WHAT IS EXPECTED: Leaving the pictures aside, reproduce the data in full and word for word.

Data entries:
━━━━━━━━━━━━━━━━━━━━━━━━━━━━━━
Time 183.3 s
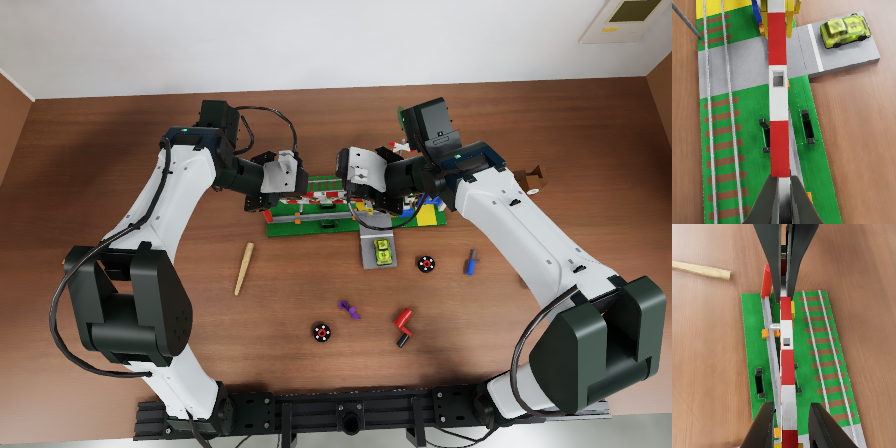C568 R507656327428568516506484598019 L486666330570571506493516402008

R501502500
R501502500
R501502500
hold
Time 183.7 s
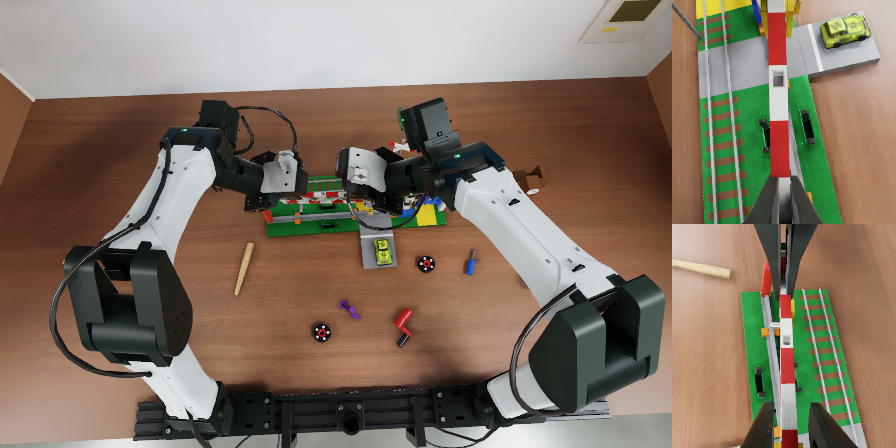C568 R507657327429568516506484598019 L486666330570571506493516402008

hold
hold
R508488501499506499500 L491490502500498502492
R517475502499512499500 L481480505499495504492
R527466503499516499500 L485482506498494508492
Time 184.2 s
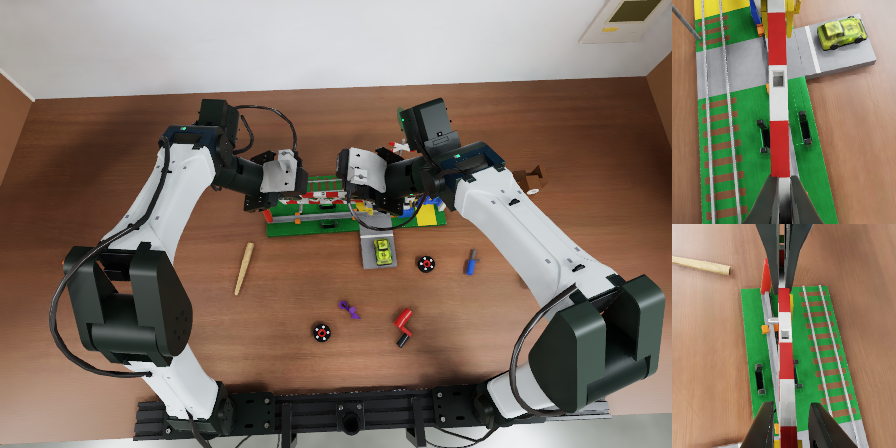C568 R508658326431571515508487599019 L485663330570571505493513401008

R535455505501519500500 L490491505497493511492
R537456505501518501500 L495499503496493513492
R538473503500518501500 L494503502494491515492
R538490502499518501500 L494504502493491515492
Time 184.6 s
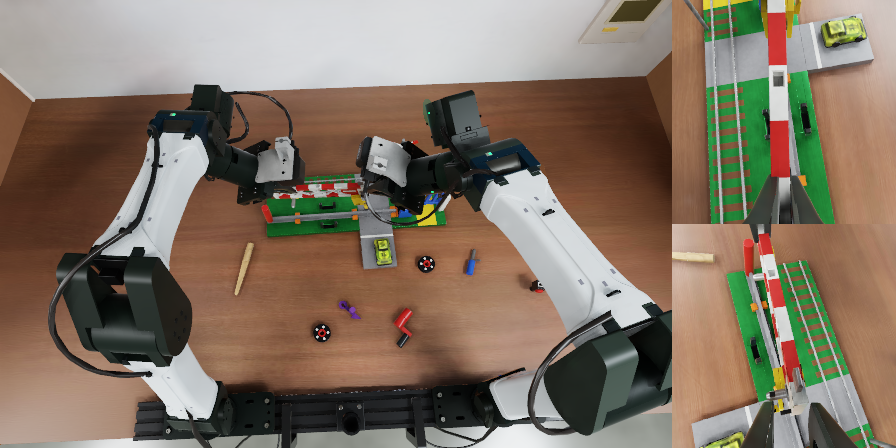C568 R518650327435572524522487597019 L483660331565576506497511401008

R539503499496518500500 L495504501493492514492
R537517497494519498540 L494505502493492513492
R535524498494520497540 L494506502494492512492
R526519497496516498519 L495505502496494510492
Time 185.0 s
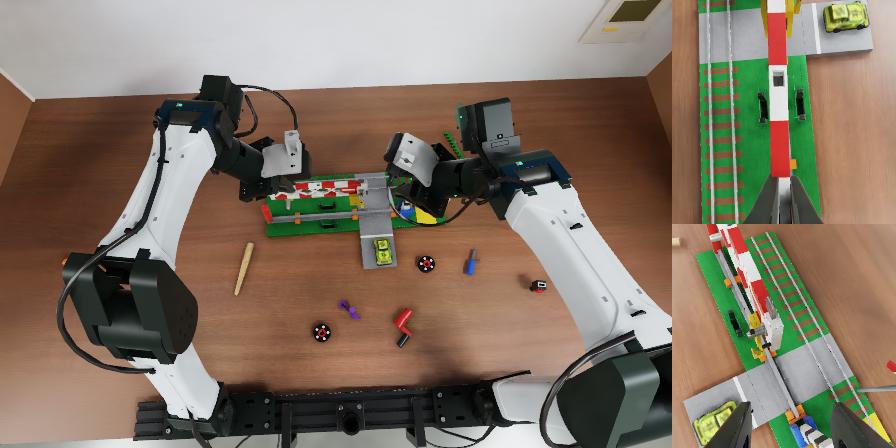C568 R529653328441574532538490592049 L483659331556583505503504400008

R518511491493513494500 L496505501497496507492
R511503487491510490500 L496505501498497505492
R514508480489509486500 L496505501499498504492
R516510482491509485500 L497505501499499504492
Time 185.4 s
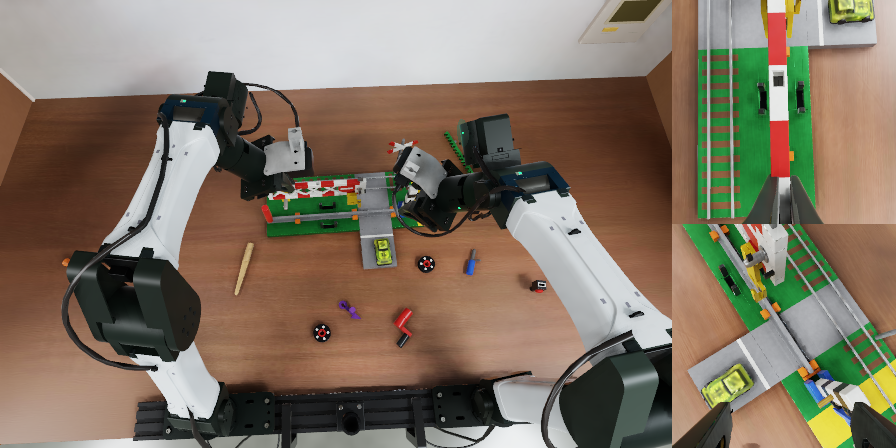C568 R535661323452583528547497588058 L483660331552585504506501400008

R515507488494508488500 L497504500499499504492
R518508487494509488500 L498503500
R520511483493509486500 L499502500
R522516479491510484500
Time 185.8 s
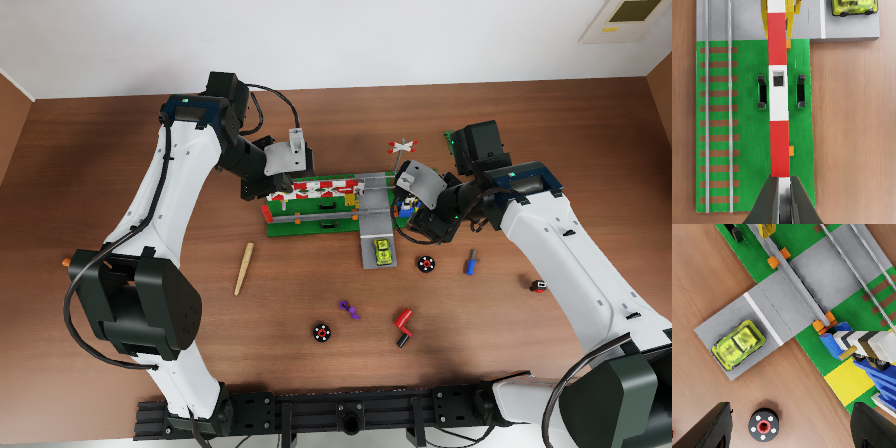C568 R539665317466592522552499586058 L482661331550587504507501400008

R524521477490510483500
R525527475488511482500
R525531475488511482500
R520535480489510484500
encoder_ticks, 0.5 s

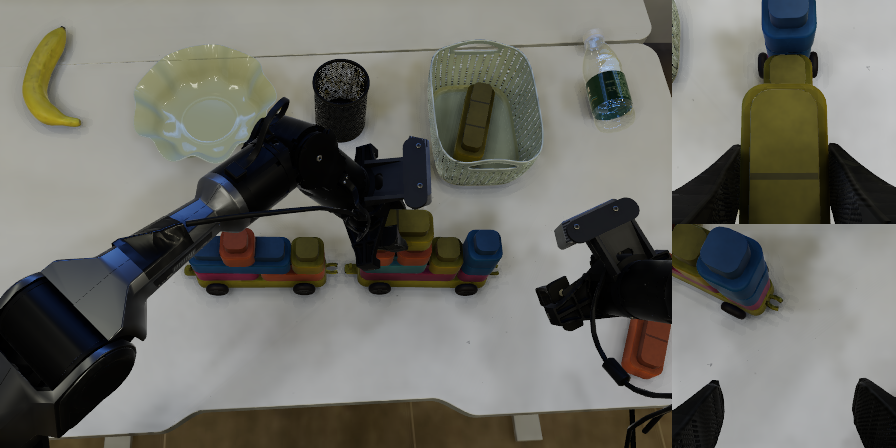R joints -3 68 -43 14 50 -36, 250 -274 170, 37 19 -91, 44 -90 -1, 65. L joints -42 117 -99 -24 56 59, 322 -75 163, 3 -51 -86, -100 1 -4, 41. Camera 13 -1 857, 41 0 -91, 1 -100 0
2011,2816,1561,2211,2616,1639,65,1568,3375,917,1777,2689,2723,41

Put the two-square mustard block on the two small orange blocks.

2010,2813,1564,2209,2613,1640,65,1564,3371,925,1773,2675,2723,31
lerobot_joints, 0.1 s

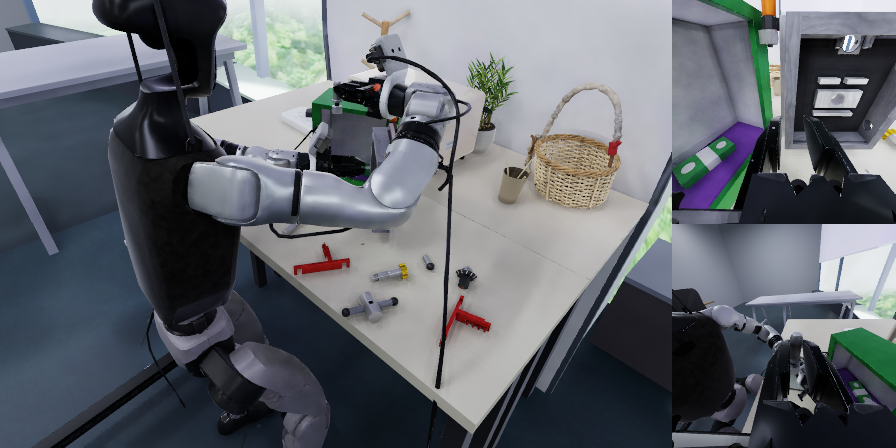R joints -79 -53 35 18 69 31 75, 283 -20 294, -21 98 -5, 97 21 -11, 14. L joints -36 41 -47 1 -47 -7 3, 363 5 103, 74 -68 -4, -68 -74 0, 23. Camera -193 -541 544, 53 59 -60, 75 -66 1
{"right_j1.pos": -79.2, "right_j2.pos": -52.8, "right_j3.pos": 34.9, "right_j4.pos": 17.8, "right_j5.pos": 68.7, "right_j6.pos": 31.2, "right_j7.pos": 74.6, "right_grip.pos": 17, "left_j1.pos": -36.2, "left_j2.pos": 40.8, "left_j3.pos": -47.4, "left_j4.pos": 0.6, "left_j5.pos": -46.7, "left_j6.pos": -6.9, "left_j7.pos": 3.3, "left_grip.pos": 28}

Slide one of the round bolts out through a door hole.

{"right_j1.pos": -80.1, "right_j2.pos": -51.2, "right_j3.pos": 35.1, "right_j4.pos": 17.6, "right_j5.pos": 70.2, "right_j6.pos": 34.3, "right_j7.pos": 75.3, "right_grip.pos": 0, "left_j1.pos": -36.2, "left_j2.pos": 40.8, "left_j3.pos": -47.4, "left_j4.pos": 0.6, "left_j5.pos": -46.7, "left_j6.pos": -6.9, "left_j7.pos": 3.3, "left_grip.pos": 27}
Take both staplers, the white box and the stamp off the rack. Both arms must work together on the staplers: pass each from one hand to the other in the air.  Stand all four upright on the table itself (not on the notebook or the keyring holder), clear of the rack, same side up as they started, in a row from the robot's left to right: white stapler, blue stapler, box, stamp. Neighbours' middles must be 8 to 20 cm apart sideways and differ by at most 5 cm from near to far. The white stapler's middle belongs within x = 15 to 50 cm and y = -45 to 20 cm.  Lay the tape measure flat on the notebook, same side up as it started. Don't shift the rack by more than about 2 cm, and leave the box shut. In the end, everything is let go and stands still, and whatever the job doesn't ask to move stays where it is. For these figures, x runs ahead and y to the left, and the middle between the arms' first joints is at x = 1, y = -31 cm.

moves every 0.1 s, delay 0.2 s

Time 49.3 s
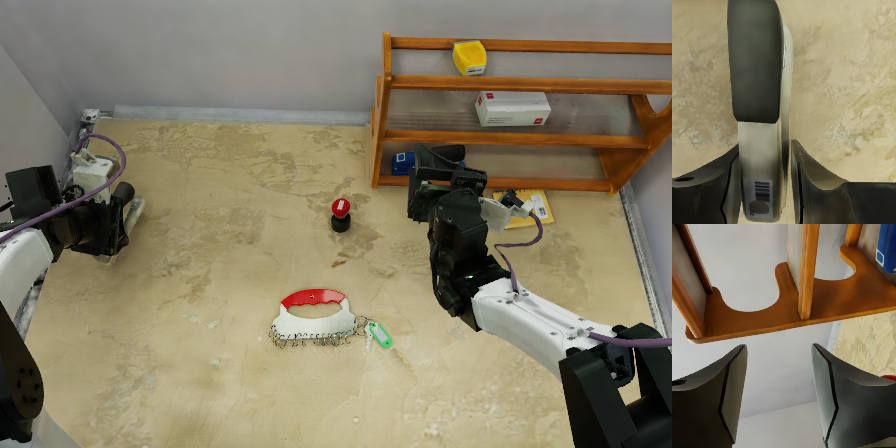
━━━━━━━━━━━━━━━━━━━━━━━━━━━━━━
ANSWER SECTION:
Time 183.3 s
C568 R507656327428568516506484598019 L486666330570571506493516402008

R501502500
R501502500
R501502500
hold
Time 183.7 s
C568 R507657327429568516506484598019 L486666330570571506493516402008

hold
hold
R508488501499506499500 L491490502500498502492
R517475502499512499500 L481480505499495504492
R527466503499516499500 L485482506498494508492
Time 184.2 s
C568 R508658326431571515508487599019 L485663330570571505493513401008

R535455505501519500500 L490491505497493511492
R537456505501518501500 L495499503496493513492
R538473503500518501500 L494503502494491515492
R538490502499518501500 L494504502493491515492
Time 184.6 s
C568 R518650327435572524522487597019 L483660331565576506497511401008

R539503499496518500500 L495504501493492514492
R537517497494519498540 L494505502493492513492
R535524498494520497540 L494506502494492512492
R526519497496516498519 L495505502496494510492
Time 185.0 s
C568 R529653328441574532538490592049 L483659331556583505503504400008

R518511491493513494500 L496505501497496507492
R511503487491510490500 L496505501498497505492
R514508480489509486500 L496505501499498504492
R516510482491509485500 L497505501499499504492
Time 185.4 s
C568 R535661323452583528547497588058 L483660331552585504506501400008

R515507488494508488500 L497504500499499504492
R518508487494509488500 L498503500
R520511483493509486500 L499502500
R522516479491510484500
Time 185.8 s
C568 R539665317466592522552499586058 L482661331550587504507501400008

R524521477490510483500
R525527475488511482500
R525531475488511482500
R520535480489510484500
encoder_ticks, 0.5 s

R joints -3 68 -43 14 50 -36, 250 -274 170, 37 19 -91, 44 -90 -1, 65. L joints -42 117 -99 -24 56 59, 322 -75 163, 3 -51 -86, -100 1 -4, 41. Camera 13 -1 857, 41 0 -91, 1 -100 0
2011,2816,1561,2211,2616,1639,65,1568,3375,917,1777,2689,2723,41

Put the two-square mustard block on the two small orange blocks.

2010,2813,1564,2209,2613,1640,65,1564,3371,925,1773,2675,2723,31
lerobot_joints, 0.1 s

R joints -79 -53 35 18 69 31 75, 283 -20 294, -21 98 -5, 97 21 -11, 14. L joints -36 41 -47 1 -47 -7 3, 363 5 103, 74 -68 -4, -68 -74 0, 23. Camera -193 -541 544, 53 59 -60, 75 -66 1
{"right_j1.pos": -79.2, "right_j2.pos": -52.8, "right_j3.pos": 34.9, "right_j4.pos": 17.8, "right_j5.pos": 68.7, "right_j6.pos": 31.2, "right_j7.pos": 74.6, "right_grip.pos": 17, "left_j1.pos": -36.2, "left_j2.pos": 40.8, "left_j3.pos": -47.4, "left_j4.pos": 0.6, "left_j5.pos": -46.7, "left_j6.pos": -6.9, "left_j7.pos": 3.3, "left_grip.pos": 28}

Slide one of the round bolts out through a door hole.

{"right_j1.pos": -80.1, "right_j2.pos": -51.2, "right_j3.pos": 35.1, "right_j4.pos": 17.6, "right_j5.pos": 70.2, "right_j6.pos": 34.3, "right_j7.pos": 75.3, "right_grip.pos": 0, "left_j1.pos": -36.2, "left_j2.pos": 40.8, "left_j3.pos": -47.4, "left_j4.pos": 0.6, "left_j5.pos": -46.7, "left_j6.pos": -6.9, "left_j7.pos": 3.3, "left_grip.pos": 27}
Take both staplers, the white box and the stamp off the rack. Both arms must work together on the staplers: pass each from one hand to the other in the air.  Stand all four upright on the table itself (not on the notebook or the keyring holder), clear of the rack, same side up as they started, in a row from the robot's left to right: white stapler, blue stapler, box, stamp. Neighbours' middles must be 8 to 20 cm apart sideways and differ by at most 5 cm from near to far. The white stapler's middle belongs within x = 15 to 50 cm and y = -45 to 20 cm.  Lay the tape measure flat on the notebook, same side up as it started. Don't shift the rack by more than about 2 cm, and leave the box shut. In the end, everything is let go and stands still, and whatever the job doesn't ask to move stays where it is. For these figures, x runs ahead and y to the left, and the middle between the arms' first joints is at x = 1, y = -31 cm.

moves every 0.1 s, delay 0.2 s

Time 49.3 s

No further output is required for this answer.